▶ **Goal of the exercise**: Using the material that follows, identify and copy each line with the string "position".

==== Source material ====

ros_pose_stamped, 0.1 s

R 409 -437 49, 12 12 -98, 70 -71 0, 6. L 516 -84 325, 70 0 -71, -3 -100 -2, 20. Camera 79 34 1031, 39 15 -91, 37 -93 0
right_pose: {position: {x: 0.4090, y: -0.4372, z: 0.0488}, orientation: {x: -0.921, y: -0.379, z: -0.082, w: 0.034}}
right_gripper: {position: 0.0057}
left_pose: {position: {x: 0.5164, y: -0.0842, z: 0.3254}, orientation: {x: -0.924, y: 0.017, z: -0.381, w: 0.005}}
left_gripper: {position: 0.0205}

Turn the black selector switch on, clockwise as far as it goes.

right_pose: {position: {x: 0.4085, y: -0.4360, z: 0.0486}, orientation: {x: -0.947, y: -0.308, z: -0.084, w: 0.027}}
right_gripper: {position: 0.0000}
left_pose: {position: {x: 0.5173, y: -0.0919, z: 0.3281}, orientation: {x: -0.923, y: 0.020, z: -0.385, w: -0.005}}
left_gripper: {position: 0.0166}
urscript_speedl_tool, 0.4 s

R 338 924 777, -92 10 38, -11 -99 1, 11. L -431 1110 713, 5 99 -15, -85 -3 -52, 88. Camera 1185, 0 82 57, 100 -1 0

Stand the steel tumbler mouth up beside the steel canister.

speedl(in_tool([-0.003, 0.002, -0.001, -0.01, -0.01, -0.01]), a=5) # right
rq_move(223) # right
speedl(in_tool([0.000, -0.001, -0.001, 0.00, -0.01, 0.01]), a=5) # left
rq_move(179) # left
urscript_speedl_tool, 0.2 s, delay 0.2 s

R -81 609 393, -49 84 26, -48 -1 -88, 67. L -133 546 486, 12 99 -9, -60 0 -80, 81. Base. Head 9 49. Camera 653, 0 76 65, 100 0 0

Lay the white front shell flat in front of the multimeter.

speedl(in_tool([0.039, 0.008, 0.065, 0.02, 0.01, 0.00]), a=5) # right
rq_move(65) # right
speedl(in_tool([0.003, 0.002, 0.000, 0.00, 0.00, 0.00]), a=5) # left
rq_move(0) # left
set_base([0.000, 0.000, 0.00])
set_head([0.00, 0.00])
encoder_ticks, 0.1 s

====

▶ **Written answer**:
right_pose: {position: {x: 0.4090, y: -0.4372, z: 0.0488}, orientation: {x: -0.921, y: -0.379, z: -0.082, w: 0.034}}
right_gripper: {position: 0.0057}
left_pose: {position: {x: 0.5164, y: -0.0842, z: 0.3254}, orientation: {x: -0.924, y: 0.017, z: -0.381, w: 0.005}}
left_gripper: {position: 0.0205}
right_pose: {position: {x: 0.4085, y: -0.4360, z: 0.0486}, orientation: {x: -0.947, y: -0.308, z: -0.084, w: 0.027}}
right_gripper: {position: 0.0000}
left_pose: {position: {x: 0.5173, y: -0.0919, z: 0.3281}, orientation: {x: -0.923, y: 0.020, z: -0.385, w: -0.005}}
left_gripper: {position: 0.0166}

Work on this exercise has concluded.